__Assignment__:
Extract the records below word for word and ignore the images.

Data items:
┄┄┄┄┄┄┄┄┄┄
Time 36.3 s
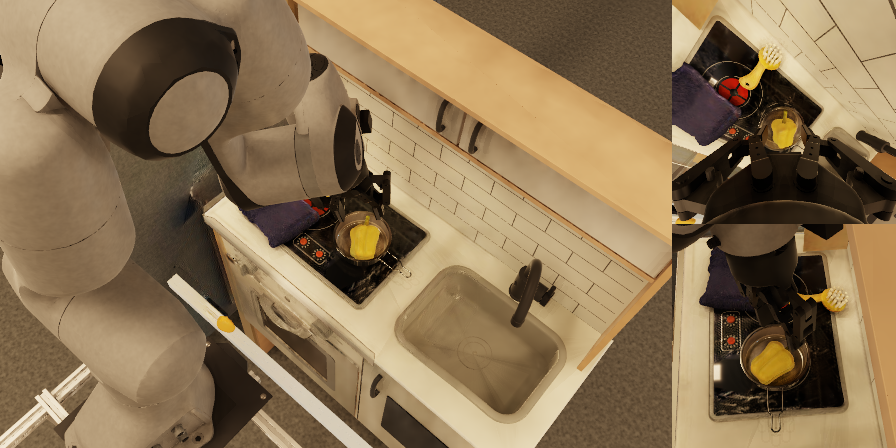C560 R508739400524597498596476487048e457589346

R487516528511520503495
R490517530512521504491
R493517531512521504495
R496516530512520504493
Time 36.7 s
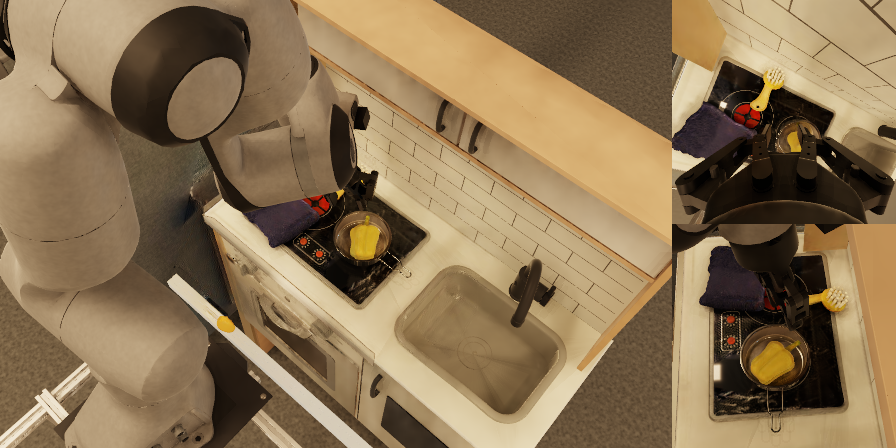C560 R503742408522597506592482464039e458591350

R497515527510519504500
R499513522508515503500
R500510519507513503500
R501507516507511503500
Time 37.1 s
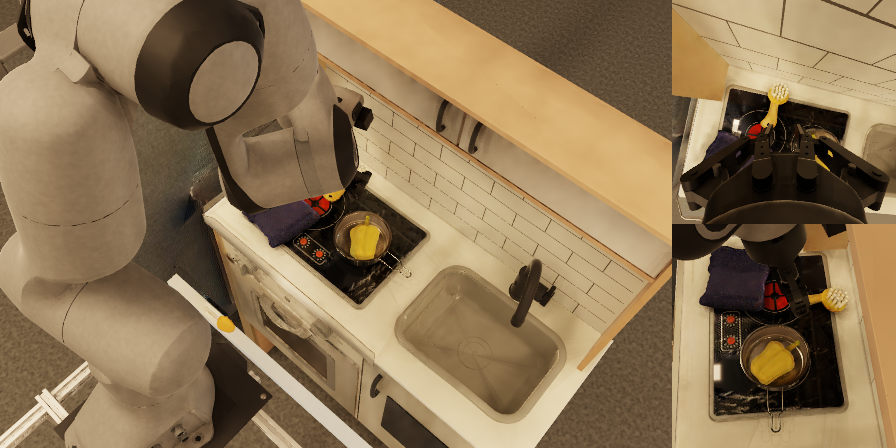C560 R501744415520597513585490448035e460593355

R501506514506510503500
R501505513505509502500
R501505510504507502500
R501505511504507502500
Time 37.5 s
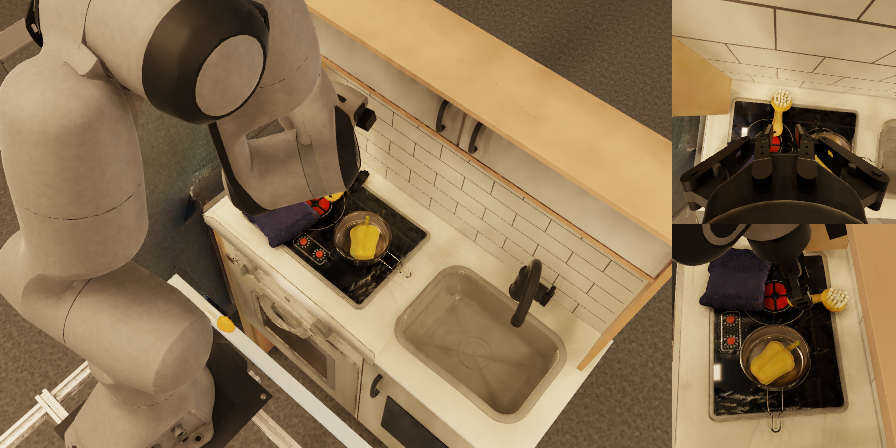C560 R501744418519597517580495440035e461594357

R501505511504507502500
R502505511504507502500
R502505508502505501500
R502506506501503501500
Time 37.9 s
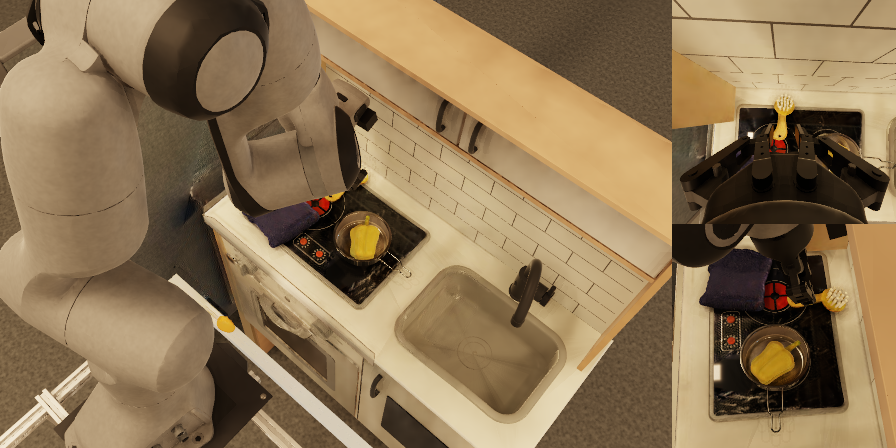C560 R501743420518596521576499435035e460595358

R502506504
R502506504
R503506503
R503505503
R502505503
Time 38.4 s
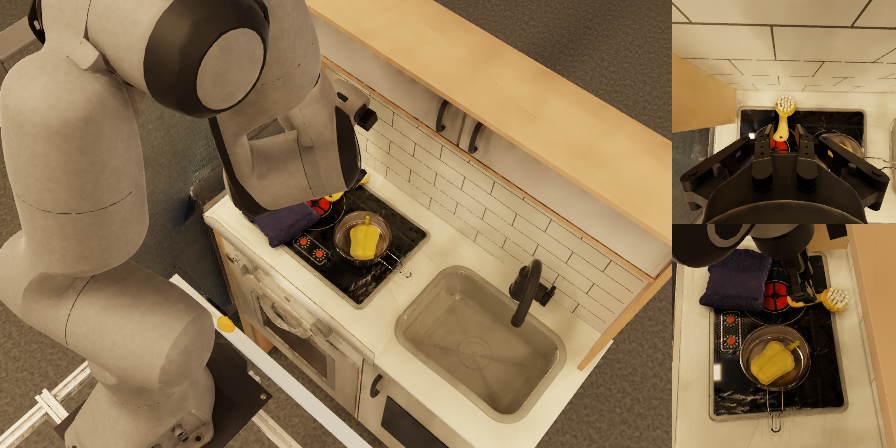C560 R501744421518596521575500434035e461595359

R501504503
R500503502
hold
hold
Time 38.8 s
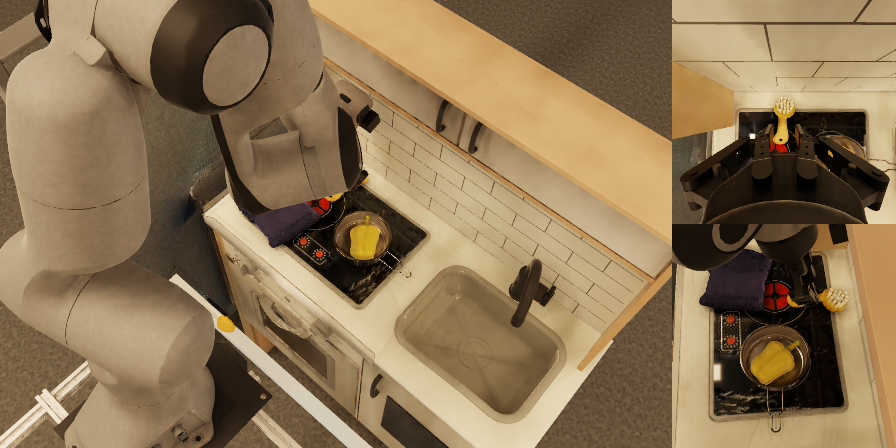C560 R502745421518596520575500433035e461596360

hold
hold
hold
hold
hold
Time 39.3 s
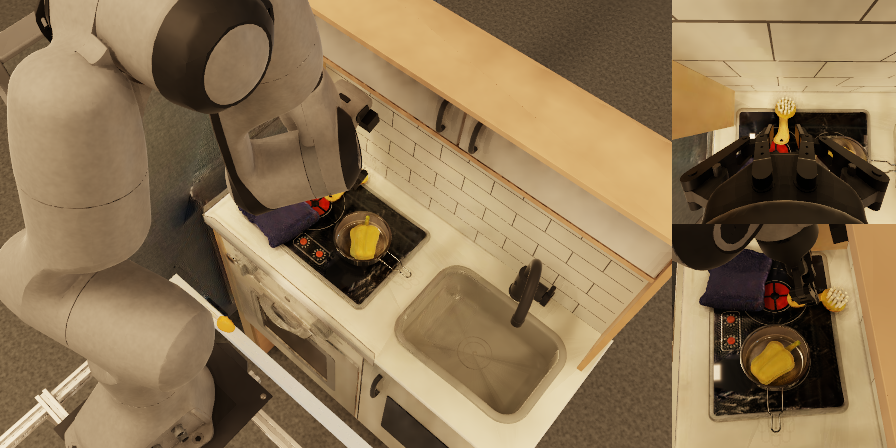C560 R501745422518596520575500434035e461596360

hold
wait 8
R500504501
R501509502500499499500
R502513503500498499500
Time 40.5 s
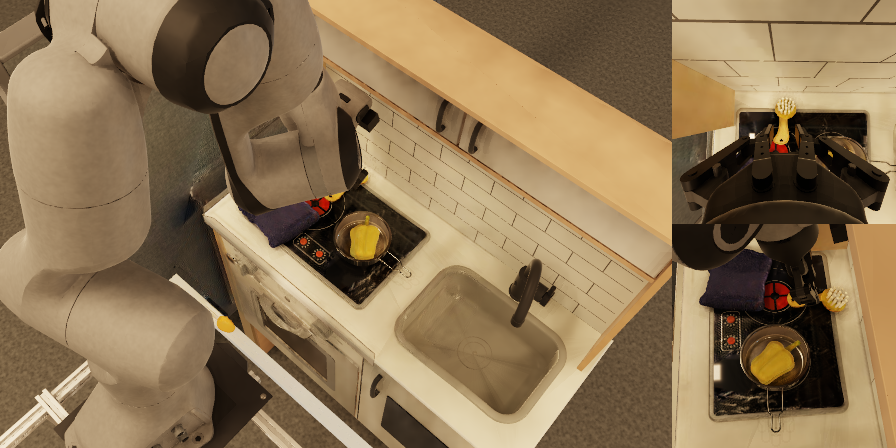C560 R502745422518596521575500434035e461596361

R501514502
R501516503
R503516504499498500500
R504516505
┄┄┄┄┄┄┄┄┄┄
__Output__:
Time 36.3 s
C560 R508739400524597498596476487048e457589346

R487516528511520503495
R490517530512521504491
R493517531512521504495
R496516530512520504493
Time 36.7 s
C560 R503742408522597506592482464039e458591350

R497515527510519504500
R499513522508515503500
R500510519507513503500
R501507516507511503500
Time 37.1 s
C560 R501744415520597513585490448035e460593355

R501506514506510503500
R501505513505509502500
R501505510504507502500
R501505511504507502500
Time 37.5 s
C560 R501744418519597517580495440035e461594357

R501505511504507502500
R502505511504507502500
R502505508502505501500
R502506506501503501500
Time 37.9 s
C560 R501743420518596521576499435035e460595358

R502506504
R502506504
R503506503
R503505503
R502505503
Time 38.4 s
C560 R501744421518596521575500434035e461595359

R501504503
R500503502
hold
hold
Time 38.8 s
C560 R502745421518596520575500433035e461596360

hold
hold
hold
hold
hold
Time 39.3 s
C560 R501745422518596520575500434035e461596360

hold
wait 8
R500504501
R501509502500499499500
R502513503500498499500
Time 40.5 s
C560 R502745422518596521575500434035e461596361

R501514502
R501516503
R503516504499498500500
R504516505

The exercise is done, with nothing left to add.